Odyssey Logistics has had its debt rating upgraded by Moody’s Investors Service, with its commentary providing a small window into the current 3PL market.
There are few publicly traded 3PL companies; CH Robinson (NASDAQ: CHRW) is by far the biggest. And there aren’t many 3PLs with publicly traded debt that receive ratings from major rating agencies like Moody’s.
Conditions are good enough for Odyssey, which is owned by private equity firm The Jordan Co., that it led Moody’s to raise its rating for the company from B2 to B3, while its default rating probability is changed from B2-PD to B3-PD .
On specific debt issues, Odyssey’s senior secured debt was upgraded from B1 to B2 and second-tier senior secured debt was upgraded from Caa1 to Caa2.
Odyssey’s outlook for its debt rating has been listed as stable, meaning conditions are not in place for a further upgrade or downgrade to its rating.
With a family rating of B2, Odyssey’s debt is still deep in non-investment or “trash” territory. It is now five notches in non-investment territory. In contrast, CH Robinson’s debt rating was confirmed earlier this year at Baa2, which is investment grade and six notches higher than the last Odyssey rating.

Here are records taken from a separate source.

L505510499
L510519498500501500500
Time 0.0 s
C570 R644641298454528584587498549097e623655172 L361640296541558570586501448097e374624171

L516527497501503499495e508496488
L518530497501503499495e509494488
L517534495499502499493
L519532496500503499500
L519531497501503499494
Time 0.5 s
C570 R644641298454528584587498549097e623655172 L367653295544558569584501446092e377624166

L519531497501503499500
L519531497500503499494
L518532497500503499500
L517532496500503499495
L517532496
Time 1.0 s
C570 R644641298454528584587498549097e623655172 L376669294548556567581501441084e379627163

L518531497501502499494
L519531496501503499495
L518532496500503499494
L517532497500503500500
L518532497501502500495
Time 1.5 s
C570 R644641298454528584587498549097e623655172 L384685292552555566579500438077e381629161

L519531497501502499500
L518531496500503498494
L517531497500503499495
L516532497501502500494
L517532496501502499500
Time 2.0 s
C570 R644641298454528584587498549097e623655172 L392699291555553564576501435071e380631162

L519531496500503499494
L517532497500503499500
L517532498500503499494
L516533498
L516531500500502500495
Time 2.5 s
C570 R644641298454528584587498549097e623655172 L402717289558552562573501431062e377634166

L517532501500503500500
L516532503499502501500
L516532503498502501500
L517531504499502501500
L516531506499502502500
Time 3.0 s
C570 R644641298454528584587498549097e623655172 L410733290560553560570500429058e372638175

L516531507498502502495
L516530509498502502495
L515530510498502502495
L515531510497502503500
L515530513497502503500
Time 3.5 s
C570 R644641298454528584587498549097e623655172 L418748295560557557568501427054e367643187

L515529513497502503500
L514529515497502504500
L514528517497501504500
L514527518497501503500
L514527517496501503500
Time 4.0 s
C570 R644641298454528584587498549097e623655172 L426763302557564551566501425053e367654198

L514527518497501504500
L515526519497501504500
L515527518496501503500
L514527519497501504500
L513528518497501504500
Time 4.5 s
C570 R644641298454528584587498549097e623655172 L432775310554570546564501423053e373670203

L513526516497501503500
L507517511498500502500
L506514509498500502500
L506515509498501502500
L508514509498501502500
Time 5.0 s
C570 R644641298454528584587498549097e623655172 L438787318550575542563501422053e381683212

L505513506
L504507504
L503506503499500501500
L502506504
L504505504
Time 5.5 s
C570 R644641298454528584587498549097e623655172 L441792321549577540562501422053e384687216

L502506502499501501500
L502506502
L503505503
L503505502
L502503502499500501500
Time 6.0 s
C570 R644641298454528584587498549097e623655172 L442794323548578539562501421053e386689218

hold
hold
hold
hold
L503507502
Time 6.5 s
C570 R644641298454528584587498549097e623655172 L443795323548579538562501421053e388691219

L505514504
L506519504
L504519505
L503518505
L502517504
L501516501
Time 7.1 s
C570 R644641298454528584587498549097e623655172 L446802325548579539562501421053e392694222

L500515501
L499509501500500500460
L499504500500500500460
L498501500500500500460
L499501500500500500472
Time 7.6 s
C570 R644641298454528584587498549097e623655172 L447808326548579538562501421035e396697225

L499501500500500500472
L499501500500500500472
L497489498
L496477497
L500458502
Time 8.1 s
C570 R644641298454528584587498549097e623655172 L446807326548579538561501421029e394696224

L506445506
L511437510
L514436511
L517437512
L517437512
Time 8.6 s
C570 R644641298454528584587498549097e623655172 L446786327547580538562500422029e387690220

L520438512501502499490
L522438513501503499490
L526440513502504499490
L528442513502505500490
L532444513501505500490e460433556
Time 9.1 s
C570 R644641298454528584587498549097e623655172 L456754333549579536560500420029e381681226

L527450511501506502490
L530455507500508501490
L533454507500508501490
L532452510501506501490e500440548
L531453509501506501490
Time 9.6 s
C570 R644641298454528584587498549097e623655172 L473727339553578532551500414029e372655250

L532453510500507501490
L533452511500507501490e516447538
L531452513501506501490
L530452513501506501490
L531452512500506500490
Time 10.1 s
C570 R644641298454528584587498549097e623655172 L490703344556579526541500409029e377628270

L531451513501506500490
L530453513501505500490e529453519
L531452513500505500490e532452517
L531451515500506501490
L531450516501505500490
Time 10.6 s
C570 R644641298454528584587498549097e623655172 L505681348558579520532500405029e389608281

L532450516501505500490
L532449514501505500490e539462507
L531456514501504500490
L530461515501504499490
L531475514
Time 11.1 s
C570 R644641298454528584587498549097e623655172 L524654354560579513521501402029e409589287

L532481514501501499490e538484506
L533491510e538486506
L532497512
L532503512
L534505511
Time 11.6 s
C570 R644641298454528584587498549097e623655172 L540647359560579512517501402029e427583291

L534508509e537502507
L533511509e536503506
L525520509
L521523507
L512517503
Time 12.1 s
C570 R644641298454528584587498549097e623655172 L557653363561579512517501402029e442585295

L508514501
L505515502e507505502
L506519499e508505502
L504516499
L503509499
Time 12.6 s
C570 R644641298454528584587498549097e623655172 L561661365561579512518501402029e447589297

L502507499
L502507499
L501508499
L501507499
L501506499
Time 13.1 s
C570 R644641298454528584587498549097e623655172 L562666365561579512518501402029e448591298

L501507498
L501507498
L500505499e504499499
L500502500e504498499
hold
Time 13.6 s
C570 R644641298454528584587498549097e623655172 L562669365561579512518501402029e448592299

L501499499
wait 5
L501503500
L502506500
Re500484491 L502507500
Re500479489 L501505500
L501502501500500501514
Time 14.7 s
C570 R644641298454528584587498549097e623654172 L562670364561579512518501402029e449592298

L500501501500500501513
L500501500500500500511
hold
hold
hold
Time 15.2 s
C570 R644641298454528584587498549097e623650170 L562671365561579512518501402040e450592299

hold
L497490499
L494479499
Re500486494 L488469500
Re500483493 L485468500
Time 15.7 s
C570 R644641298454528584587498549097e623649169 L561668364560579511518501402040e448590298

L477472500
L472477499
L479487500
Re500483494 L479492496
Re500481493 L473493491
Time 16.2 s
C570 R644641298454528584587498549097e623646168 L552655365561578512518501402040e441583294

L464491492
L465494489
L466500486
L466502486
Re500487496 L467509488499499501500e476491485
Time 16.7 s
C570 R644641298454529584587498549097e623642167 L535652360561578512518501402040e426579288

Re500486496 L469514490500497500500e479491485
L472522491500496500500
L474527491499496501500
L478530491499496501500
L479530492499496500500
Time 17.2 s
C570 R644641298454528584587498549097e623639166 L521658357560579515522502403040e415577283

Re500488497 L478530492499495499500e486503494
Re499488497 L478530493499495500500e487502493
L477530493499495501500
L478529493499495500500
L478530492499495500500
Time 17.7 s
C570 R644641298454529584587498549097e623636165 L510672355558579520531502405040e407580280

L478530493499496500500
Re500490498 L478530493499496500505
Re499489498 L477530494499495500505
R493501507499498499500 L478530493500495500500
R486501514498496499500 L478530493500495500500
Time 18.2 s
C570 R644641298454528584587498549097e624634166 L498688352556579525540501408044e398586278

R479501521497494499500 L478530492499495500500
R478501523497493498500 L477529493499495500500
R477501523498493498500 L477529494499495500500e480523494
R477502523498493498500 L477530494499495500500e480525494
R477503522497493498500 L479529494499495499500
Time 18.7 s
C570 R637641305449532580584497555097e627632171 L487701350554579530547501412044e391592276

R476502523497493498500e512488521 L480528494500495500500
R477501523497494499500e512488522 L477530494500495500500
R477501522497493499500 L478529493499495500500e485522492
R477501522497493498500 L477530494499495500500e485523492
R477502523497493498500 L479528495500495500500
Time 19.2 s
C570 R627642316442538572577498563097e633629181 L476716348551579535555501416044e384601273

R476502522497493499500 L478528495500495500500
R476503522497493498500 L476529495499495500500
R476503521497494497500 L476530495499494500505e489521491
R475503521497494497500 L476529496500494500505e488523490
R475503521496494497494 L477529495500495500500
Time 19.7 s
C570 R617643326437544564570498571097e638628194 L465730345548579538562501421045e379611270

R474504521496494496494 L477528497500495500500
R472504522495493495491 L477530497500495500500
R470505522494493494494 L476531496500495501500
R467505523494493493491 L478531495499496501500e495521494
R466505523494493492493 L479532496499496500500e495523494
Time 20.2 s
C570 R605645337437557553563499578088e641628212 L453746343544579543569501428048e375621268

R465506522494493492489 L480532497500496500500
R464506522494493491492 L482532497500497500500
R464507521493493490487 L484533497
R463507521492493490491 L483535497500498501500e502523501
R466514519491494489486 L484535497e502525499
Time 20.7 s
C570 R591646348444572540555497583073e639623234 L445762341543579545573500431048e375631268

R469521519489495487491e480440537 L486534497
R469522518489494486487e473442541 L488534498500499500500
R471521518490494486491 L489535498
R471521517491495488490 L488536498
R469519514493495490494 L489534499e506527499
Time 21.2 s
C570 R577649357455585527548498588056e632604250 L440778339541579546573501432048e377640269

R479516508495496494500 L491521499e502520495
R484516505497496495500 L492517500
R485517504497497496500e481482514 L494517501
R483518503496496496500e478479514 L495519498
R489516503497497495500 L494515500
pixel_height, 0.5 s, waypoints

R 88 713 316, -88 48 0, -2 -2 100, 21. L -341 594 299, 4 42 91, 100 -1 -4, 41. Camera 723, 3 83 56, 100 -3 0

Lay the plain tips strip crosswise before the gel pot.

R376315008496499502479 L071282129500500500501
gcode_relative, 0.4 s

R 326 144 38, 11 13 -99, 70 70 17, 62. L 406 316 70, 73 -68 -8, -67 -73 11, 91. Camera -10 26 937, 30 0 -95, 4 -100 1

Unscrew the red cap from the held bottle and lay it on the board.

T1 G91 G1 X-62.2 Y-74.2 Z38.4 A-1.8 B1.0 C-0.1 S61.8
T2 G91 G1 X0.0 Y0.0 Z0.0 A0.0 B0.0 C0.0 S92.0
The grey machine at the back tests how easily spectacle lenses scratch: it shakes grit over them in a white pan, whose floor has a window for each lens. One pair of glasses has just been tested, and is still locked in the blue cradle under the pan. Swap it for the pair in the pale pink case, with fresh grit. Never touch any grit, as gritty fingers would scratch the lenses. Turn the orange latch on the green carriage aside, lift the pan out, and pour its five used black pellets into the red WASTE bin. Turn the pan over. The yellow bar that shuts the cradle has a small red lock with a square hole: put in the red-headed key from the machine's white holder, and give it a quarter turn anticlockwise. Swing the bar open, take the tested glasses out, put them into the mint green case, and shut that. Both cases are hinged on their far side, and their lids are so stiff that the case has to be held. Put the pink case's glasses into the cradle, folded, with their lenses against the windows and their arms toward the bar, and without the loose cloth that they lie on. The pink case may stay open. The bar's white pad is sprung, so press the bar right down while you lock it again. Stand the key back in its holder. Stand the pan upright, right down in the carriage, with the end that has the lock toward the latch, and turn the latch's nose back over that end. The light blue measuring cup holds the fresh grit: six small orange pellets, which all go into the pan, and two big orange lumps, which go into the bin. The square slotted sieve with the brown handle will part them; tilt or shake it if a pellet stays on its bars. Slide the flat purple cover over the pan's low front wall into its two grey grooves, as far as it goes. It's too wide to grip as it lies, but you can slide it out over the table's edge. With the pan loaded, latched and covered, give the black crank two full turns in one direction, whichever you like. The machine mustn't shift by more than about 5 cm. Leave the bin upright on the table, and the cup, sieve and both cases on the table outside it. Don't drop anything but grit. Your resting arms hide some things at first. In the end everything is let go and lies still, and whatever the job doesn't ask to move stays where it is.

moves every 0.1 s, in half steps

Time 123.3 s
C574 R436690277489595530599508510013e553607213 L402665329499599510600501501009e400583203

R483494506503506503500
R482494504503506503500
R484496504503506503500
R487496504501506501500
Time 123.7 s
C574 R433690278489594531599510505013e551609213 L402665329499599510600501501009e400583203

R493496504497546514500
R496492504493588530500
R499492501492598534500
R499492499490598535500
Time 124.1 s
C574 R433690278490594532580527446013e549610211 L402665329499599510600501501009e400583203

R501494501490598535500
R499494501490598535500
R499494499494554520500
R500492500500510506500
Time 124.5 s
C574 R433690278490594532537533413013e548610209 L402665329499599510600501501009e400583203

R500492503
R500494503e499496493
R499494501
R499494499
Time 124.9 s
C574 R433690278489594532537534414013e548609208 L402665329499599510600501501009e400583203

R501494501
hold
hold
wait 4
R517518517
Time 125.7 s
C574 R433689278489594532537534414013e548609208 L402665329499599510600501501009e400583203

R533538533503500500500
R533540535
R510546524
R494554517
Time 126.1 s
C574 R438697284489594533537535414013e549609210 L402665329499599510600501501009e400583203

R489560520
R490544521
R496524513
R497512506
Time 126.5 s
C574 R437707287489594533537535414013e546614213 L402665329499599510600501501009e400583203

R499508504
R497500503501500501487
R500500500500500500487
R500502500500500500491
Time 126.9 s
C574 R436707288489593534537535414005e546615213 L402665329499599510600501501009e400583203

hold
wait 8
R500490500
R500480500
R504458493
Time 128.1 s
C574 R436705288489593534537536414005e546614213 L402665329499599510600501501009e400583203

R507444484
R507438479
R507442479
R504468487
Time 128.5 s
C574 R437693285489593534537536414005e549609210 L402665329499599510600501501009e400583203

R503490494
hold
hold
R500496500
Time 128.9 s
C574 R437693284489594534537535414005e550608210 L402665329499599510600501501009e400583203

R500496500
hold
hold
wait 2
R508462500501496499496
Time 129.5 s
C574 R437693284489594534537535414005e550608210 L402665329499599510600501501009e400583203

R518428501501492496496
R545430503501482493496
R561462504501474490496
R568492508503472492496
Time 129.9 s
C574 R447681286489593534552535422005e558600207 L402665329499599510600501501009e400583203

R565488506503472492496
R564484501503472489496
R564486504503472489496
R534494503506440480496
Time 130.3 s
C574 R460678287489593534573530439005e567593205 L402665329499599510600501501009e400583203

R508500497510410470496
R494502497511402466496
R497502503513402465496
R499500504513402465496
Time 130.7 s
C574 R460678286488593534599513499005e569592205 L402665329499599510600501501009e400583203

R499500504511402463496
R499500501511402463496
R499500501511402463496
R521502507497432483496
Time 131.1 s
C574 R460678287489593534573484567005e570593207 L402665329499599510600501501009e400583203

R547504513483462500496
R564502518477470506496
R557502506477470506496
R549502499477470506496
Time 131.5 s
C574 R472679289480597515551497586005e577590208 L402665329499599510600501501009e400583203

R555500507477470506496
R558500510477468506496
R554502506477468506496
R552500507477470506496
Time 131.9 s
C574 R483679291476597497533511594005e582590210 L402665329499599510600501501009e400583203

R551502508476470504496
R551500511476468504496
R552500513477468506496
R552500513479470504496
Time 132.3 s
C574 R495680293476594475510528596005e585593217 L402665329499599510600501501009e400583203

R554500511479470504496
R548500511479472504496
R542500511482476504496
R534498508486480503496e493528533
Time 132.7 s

Odyssey, which specializes in the brokerage of chemicals, metals and bulk liquids, has received three Moody’s shares in the past three years. In late August 2021, Moody’s changed Odyssey’s outlook from stable to negative. A year earlier, Odyssey had its B3 rating confirmed by Moody’s.
In its late August review, Moody’s said Odyssey’s debt-to-EBITDA ratio had “significantly improved” from a 7x ratio at the start of 2021 to a 4.3x ratio in June. “Higher volumes and freight rates over the past 12 months have supported Odyssey’s significant revenue and earnings growth,” the analysis said.
That revenue growth is expected to slow “significantly” to around 3% next year, “as general freight market conditions normalize from the past two years.” About half of Odyssey’s revenue is based on industrial activity, the report said, citing the chemicals and metals business. “Moody’s expects demand in these end markets to remain strong through 2022, but notes that these markets are more susceptible to lower volumes and earnings pressure during an economic downturn.”
And if those markets slow down, Moody’s said, “the operational efficiencies and cost reduction actions the company will take in 2022 will keep its EBITDA margin above 11%.” EBITDA margin is defined as a company’s operating profit as a percentage of revenue.
Rating agencies’ concerns are strictly driven by a company’s ability to service its debts. Moody’s said “event risk” at Odyssey is high, given that the 3PL could “increase leverage to pursue acquisitions,” or conversely take on new leverage to make distributions to its shareholders, including Jordan. Most of Odyssey’s debt matures in two years, Moody’s said. And “although not a concern at this time, rollover risk will become more prevalent in the second half of 2023.”
Moody’s said Odyssey has “adequate liquidity” through next year, with cash on hand of about $30 million and full access to a $60 million revolving line of credit. The agency said a line of credit of this size is “modest” for the company’s revenue base.
In its report last year changing the outlook to stable, Moody’s said Odyssey’s revenue for the 12 months ended March 21, 2021 was about $880 million. He didn’t give a figure in the report accompanying the upgrade, but frequent references to year strength suggest revenue was significantly higher.
Another measure of a company’s ability to service its debt is its free cash flow to debt. Moody’s said it expects Odyssey to generate “at least” 5% FCF this year and next, “which is significantly above historical levels.”
A spokeswoman for Odyssey declined to comment on the report.